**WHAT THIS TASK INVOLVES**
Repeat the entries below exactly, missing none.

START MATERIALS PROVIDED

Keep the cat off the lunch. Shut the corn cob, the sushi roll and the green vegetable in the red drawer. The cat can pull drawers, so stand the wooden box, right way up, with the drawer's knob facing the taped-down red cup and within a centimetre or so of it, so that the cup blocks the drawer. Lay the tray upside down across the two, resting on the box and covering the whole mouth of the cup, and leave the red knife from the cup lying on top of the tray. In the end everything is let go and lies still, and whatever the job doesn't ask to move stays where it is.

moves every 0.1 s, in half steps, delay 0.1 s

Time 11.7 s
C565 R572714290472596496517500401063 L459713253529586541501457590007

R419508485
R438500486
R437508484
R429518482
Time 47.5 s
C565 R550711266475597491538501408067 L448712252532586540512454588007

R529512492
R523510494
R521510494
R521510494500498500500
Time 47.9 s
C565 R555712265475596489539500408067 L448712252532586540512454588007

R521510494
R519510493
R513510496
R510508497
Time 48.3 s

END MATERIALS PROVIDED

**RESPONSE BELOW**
Keep the cat off the lunch. Shut the corn cob, the sushi roll and the green vegetable in the red drawer. The cat can pull drawers, so stand the wooden box, right way up, with the drawer's knob facing the taped-down red cup and within a centimetre or so of it, so that the cup blocks the drawer. Lay the tray upside down across the two, resting on the box and covering the whole mouth of the cup, and leave the red knife from the cup lying on top of the tray. In the end everything is let go and lies still, and whatever the job doesn't ask to move stays where it is.

moves every 0.1 s, in half steps, delay 0.1 s

Time 11.7 s
C565 R572714290472596496517500401063 L459713253529586541501457590007

R419508485
R438500486
R437508484
R429518482
Time 47.5 s
C565 R550711266475597491538501408067 L448712252532586540512454588007

R529512492
R523510494
R521510494
R521510494500498500500
Time 47.9 s
C565 R555712265475596489539500408067 L448712252532586540512454588007

R521510494
R519510493
R513510496
R510508497
Time 48.3 s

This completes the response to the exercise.